The purpose of the cemetery shootings seems to be to terrorize, perhaps to push Sarajevo’s largely Muslim population into capitulation, but today was a good day for a funeral because it was snowing. The Serb militiamen who have surrounded and shot the city to pieces for 10 months have difficulty seeing through it and usually don’t bother. If the day is sunny, funerals often are postponed.
Burials used to be held only in the morning, but now the services are staggered throughout the day. Similarly, funeral schedules used to be announced in advance in the Sarajevo newspaper Oslobodenje. But that practice has been halted.
Old cemeteries around town are safer because they are small, surrounded by buildings and have large old tombstones that can fend off bullets or shrapnel.
The Lion graveyard lies in an unprotected valley. Services there often are conducted in a protective shed; brave mourners then briskly take the coffin to the grave.
If a mortar shell falls nearby, mourners dive into vacant graves for cover.

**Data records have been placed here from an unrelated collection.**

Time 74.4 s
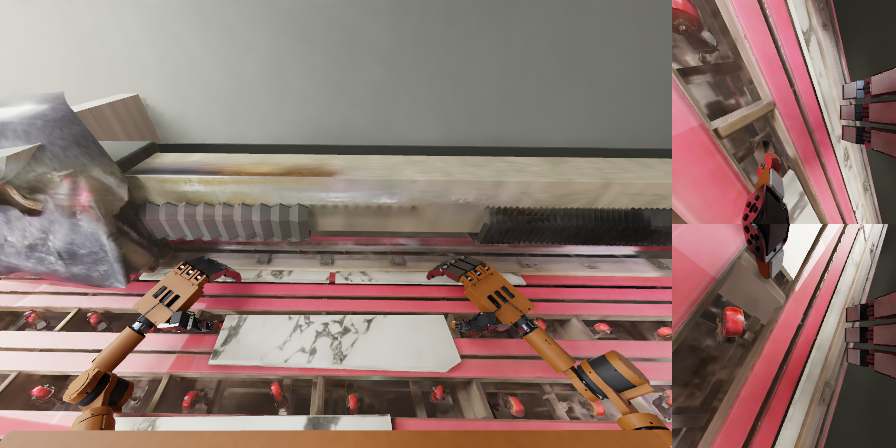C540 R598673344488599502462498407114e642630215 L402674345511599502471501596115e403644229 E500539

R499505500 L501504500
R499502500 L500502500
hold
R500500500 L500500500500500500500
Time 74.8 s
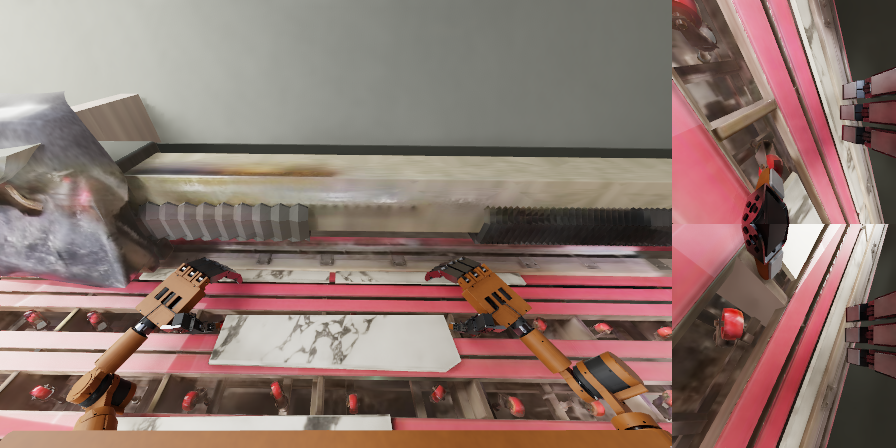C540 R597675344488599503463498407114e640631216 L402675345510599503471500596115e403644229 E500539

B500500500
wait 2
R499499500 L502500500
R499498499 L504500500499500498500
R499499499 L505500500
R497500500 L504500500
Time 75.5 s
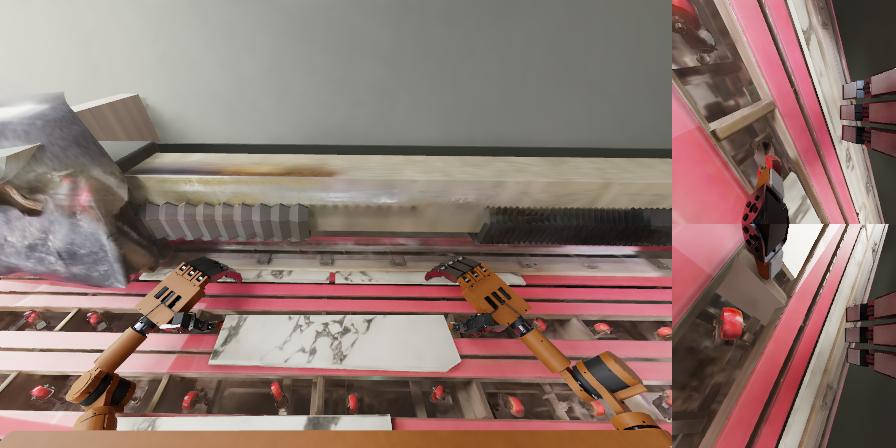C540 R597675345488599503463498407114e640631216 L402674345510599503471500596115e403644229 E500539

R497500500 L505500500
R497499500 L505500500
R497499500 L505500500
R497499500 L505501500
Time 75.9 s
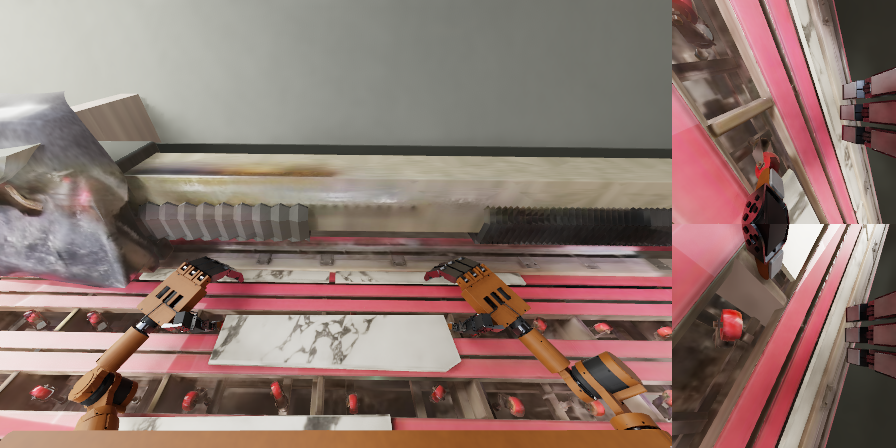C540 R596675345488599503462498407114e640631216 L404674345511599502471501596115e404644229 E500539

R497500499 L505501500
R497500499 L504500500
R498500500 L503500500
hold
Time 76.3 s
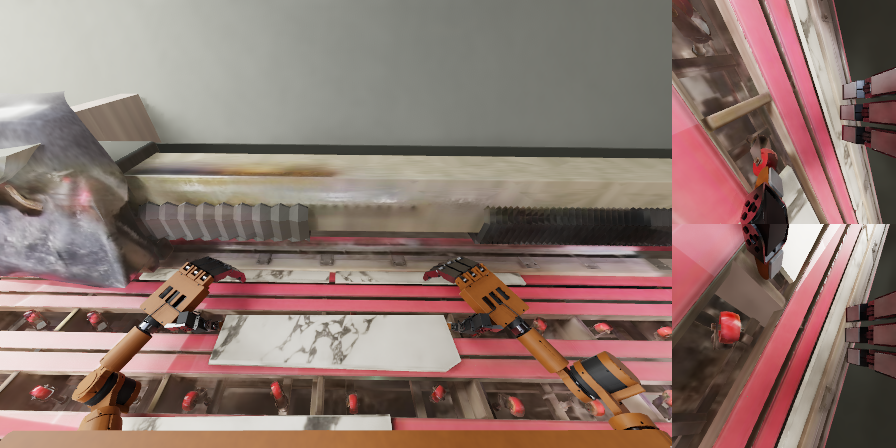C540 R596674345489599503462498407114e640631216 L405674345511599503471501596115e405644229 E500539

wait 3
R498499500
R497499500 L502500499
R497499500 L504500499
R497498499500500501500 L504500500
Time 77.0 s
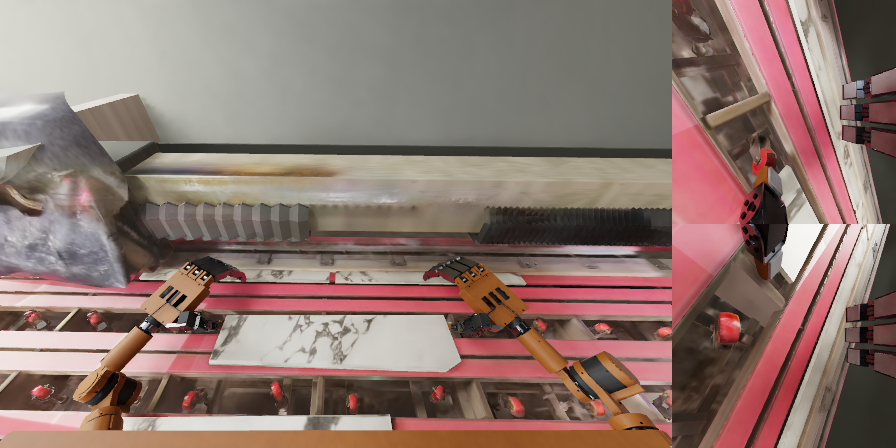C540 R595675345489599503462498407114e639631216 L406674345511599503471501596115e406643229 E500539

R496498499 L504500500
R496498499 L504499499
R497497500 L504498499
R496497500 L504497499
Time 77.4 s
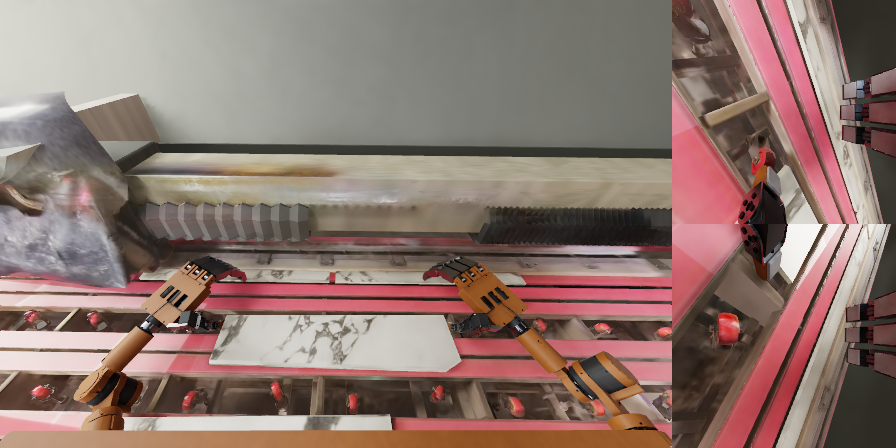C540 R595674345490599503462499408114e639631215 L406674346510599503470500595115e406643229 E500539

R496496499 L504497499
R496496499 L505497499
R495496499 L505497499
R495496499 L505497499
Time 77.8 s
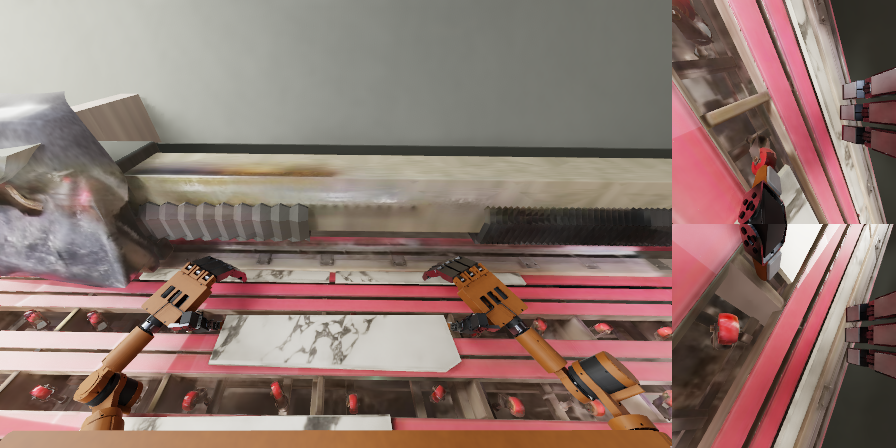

Should the coffin in question be still above ground, the grave prepared for it becomes a shelter as well.
“If it’s just sniping, they don’t jump into the graves,” said Hansi Krauss, a photographer with the Associated Press who has attended a dozen funerals in the last two months and has been shelled or sniped at during all but three. “They only jump into the graves when there is shelling.”
For Sarajevo, there is no such thing as resting in peace.